Quick Facts at a Glance

Plant Type

Hardy Annual H3 — Spencer type; RHS AGM; the jewel-like crimson sweet pea with real fragrance

Colour

Deep jewel-like crimson-red; velvety flowers; a bold, saturated red

Scented rarity

Red sweet peas often lack fragrance; Winston Churchill keeps a traditional, heady perfume

RHS AGM

Award of Garden Merit — confirmed consistent performance and vibrant colour for UK gardens

TOXICITY

All parts mildly toxic — do not eat; keep away from children and pets

Difficulty






2 out of 5 — same care as all Spencer sweet peas; the crimson rewards every effort

01

Understanding Winston Churchill

Toxicity Warning — All Parts Mildly Toxic

Sweet pea seeds and all parts of the plant are mildly toxic if ingested. They must not be eaten and should not be mistaken for edible garden peas, which they closely resemble in seed form. Keep seeds and plants away from children and pets.

Sowing — Deep Pots or Root Trainers; Autumn or Spring

Sow in root trainers or deep pots (minimum 10cm depth) at 1cm depth — never in shallow cell trays. Autumn sowing (October–November in a cold frame) produces the strongest plants, deepest root systems, and earliest flowers from May. Spring sowing (January–March) at approximately 15°C; avoid higher temperatures which inhibit germination. Germination 10–21 days. Soak seeds in tepid water for a few hours before sowing; nick any that do not swell.

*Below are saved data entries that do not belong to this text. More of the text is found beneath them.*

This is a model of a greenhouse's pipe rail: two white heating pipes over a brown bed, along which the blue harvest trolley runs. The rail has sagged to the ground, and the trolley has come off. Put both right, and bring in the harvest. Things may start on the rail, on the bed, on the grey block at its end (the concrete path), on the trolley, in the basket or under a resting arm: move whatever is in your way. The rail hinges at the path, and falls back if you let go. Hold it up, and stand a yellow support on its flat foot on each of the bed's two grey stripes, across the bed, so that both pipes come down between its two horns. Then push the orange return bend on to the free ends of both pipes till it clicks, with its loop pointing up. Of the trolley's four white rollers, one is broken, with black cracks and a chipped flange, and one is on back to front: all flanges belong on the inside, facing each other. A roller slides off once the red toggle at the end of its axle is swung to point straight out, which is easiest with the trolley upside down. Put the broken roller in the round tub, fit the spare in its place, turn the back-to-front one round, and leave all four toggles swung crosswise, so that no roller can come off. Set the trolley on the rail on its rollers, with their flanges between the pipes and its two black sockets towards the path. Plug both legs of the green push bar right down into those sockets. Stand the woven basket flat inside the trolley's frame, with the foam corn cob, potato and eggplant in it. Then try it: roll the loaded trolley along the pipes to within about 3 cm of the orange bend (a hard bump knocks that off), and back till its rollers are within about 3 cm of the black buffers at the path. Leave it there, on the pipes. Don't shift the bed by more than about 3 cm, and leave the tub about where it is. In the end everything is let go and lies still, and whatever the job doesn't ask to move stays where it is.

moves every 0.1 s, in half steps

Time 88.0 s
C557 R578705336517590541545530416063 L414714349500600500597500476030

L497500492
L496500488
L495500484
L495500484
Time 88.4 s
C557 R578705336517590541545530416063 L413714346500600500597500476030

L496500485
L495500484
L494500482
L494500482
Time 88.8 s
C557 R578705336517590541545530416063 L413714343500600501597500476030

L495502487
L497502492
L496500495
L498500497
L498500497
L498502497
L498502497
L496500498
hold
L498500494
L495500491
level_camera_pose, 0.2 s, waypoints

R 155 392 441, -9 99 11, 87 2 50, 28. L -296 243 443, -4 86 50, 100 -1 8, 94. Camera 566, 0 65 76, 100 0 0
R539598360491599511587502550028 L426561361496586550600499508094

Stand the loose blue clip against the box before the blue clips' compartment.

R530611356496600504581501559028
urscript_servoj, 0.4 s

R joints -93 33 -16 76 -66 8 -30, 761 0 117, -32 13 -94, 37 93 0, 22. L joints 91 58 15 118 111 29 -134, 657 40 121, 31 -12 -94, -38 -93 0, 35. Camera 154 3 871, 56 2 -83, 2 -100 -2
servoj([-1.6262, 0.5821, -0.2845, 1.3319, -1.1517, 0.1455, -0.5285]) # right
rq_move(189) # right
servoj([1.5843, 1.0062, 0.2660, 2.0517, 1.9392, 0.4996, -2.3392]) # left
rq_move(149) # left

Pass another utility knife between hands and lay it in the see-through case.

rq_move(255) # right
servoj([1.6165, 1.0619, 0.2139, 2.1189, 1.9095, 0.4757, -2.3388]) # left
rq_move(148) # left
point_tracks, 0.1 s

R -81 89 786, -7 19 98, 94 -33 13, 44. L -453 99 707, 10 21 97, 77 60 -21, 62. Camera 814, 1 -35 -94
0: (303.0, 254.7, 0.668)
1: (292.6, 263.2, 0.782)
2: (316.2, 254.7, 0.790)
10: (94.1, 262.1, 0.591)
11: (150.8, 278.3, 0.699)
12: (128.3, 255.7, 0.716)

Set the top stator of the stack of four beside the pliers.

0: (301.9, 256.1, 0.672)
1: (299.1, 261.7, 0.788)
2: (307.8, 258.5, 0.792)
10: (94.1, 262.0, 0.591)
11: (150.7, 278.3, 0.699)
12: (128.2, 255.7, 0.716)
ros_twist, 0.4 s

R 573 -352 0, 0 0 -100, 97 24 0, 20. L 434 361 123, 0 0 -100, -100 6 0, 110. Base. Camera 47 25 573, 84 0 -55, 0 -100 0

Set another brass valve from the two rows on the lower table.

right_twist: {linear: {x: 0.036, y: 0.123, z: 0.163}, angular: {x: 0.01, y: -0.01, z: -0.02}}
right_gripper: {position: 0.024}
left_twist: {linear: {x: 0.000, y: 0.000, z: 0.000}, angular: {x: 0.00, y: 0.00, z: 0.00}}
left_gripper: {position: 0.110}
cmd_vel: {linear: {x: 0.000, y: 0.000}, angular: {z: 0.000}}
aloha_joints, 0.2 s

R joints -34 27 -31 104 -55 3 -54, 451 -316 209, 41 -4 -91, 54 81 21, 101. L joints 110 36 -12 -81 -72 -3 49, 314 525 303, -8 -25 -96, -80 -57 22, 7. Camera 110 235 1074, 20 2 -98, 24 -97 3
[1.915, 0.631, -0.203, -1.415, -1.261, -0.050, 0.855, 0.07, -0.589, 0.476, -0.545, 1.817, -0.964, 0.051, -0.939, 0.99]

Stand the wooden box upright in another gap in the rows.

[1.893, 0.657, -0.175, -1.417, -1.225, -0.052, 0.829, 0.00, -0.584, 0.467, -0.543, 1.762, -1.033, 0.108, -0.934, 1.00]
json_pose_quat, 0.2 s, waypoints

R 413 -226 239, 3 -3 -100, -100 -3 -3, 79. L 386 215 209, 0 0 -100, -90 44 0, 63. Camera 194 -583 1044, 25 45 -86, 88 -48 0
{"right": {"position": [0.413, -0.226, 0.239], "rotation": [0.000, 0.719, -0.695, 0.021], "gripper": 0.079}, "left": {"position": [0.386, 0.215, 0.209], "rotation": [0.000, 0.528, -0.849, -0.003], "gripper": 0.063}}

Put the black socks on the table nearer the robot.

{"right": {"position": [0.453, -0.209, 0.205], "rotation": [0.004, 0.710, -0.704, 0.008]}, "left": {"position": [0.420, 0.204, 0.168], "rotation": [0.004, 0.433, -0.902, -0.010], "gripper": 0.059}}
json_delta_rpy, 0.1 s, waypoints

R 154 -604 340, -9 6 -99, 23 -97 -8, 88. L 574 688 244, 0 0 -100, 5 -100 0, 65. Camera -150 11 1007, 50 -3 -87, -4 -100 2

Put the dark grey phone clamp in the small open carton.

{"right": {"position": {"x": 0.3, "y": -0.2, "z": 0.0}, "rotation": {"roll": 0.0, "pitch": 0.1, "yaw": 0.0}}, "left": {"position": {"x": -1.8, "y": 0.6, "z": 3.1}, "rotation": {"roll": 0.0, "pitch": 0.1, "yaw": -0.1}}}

Jewel-Like Crimson — The Visual Quality

Winston Churchill produces deep crimson-red blooms with a gorgeous, jewel-like quality — a richness that reflects the specific optical character of the colour at peak: a rich, saturated red that catches and holds light in the way that semi-precious stones do. At close range, the velvety surface of the petals adds depth to the crimson, absorbing light in a way that flat-surfaced or thin-petalled flowers do not. At distance, in a garden border, a wigwam of Winston Churchill in full flower reads as a vivid, jewel-toned accent that reads clearly against green foliage without the harshness of a brighter, more orange-toned red.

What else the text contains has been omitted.